RUDOLF TANAHE BAMBRIDGE dit Rudy

Né le 28 février 1926 à Papeete. Fils de Tony Bambridge.

Après des études secondaires à Nouméa, il passe une licence de droit en métropole. De retour à Papeete, il s’associe en 1954 avec Maître Hoppenstedt comme avocat-défenseur.

Il est poussé par son père et le gouverneur Petitbon à s'engager en politique contre le « courant séparatiste » (dixit R. Bambridge) du RDPT. L’étude de Me Hoppensdedt devient une sorte de succursale de la section UDSR à laquelle les deux hommes appartiennent. Avoir une carte UDSR donne un accès facilité à l’étude et permet souvent de trouver du travail.

R. Bambridge se présente aux élections législatives de 1956 avec un programme que le gouverneur Toby juge « conservateur ». La campagne a été rude et émaillée de violences selon le récit qu’il en donne plus tard au quotidien Le Journal de Tahiti (8 octobre 1974). Déception du candidat auquel les services de renseignements de la police attribuaient déjà la victoire. Il recueille un peu plus de 8 000 voix quand Pouvanaa en obtient 12 280.

Aux élections territoriales du 3 novembre 1957 qui débouchent sur l’application de la loi-cadre, R. Bambridge participe à un premier regroupement de l’opposition car le mécanisme de la nouvelle loi électorale, dite loi Hénault, favorise les grandes formations et tend à éliminer les petites. Les deux UDSR se réconcilient. Avec quelques personnalités (dont Francis Sanford) et de petits partis se constitue l’Union Tahienne (UT) qui se dote d’un bulletin, La voix de Tahiti.

L’UT fait entrer à l’assemblée R. Bambridge, N. Salmon et G. Coppenrath qui jouent un rôle majeur en politique dans les années suivantes.

R. Bambridge apparaît rapidement comme le meneur de l’opposition au RDPT tant dans le refus de l’impôt sur le revenu que sur les prises de distance d’avec la France. Il est l’un des principaux animateurs des manifestations contre l’impôt les 29 et 30 avril 1958.

Deux semaines plus tôt, l’opposition avait franchi une nouvelle étape dans le regroupement en créant l’Union Tahitienne Démocratique (UTD), un parti dont R. Bambridge devient président.

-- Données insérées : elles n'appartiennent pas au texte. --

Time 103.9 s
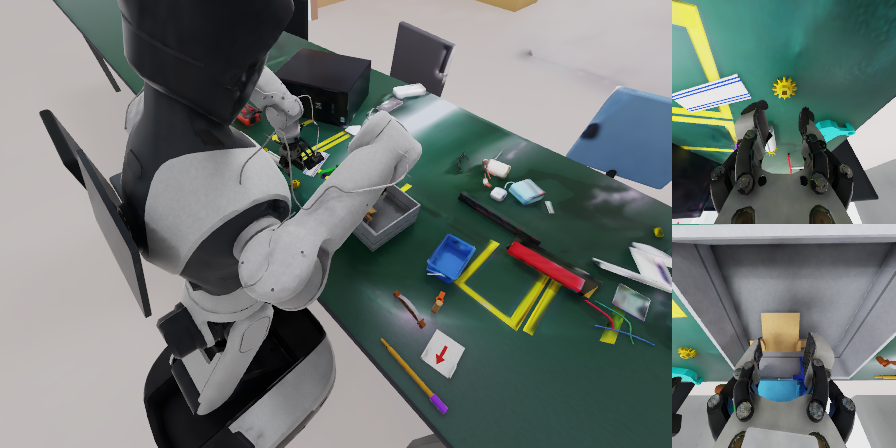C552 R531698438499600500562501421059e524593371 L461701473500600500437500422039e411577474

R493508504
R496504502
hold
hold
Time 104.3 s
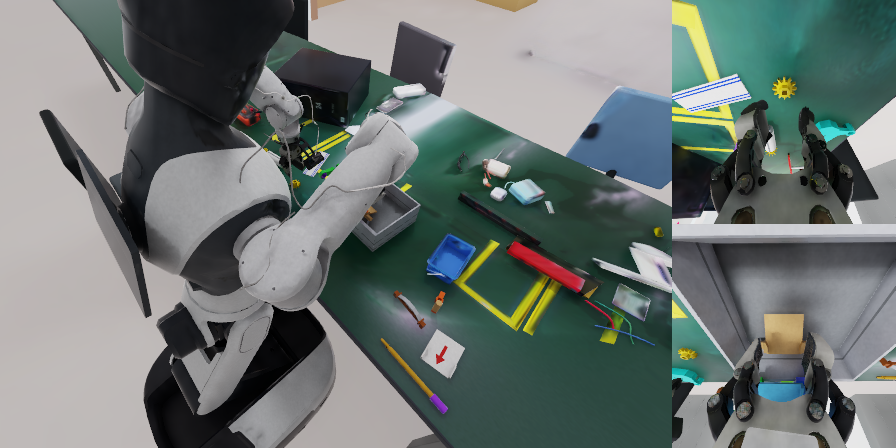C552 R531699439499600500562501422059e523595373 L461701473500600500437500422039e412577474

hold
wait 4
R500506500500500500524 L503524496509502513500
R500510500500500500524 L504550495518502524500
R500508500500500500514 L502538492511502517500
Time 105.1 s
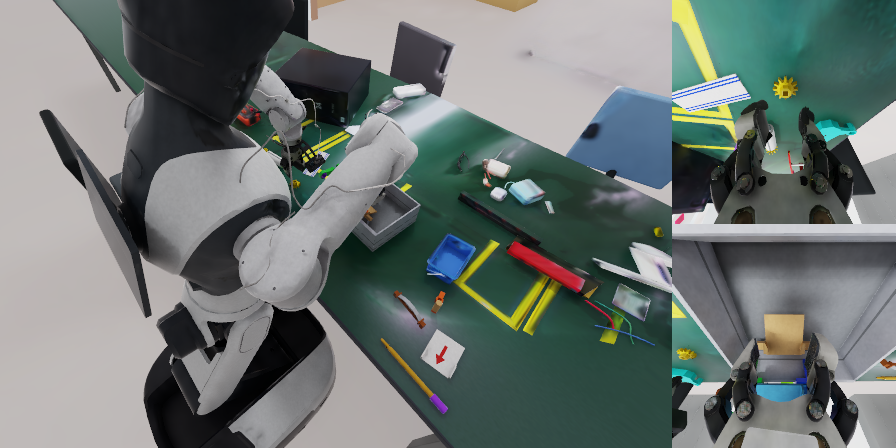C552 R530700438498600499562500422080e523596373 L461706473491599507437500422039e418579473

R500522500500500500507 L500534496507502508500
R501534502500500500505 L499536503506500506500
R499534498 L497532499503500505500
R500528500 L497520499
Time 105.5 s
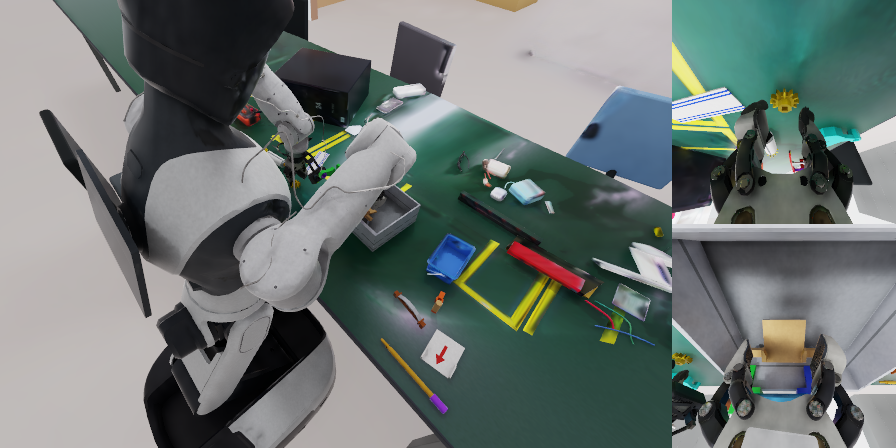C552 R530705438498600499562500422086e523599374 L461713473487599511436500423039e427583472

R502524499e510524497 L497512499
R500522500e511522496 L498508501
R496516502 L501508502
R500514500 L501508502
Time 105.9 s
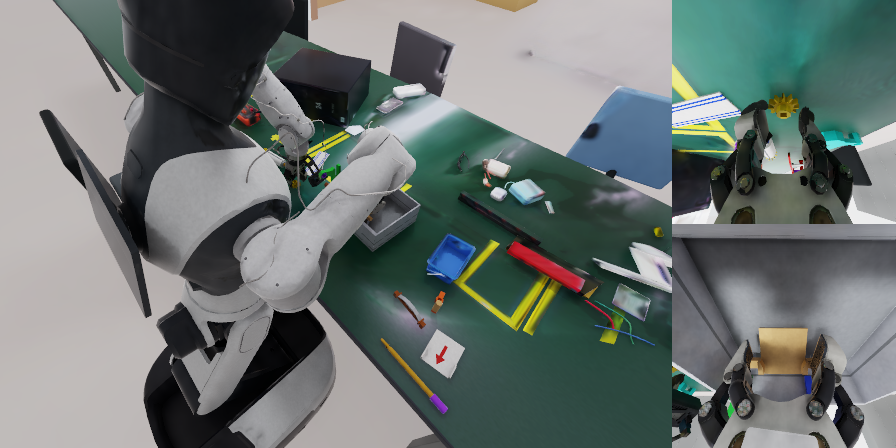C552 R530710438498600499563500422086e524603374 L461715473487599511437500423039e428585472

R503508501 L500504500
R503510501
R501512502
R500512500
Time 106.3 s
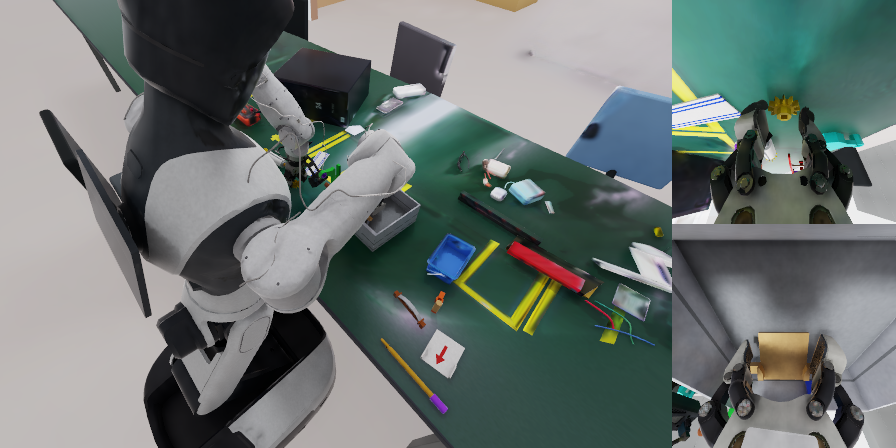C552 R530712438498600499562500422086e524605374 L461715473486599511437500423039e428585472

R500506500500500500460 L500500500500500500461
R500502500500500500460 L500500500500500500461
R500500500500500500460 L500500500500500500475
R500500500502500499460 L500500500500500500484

Avec le retour au pouvoir du général de Gaulle, le 1er juin 1958, et l’annonce d’un référendum impliquant une question sur l’appartenance à la France, R. Bambridge joue alors un rôle capital dans l’organisation de la campagne. « Paris nous avait promis de l’aide, la promesse a été tenue » déclare-t-il (Journal de Tahiti).

Après le succès du référendum et l’arrestation de Pouvanaa, R. Bambridge présente un vœu à l’assemblée tendant à demander au Gouvernement de dissoudre le conseil de gouvernement local qui a déjà fait l’objet d’une mesure de suspension. Le vœu est adopté par l’assemblée et le Gouvernement prend un décret en ce sens le 28 octobre.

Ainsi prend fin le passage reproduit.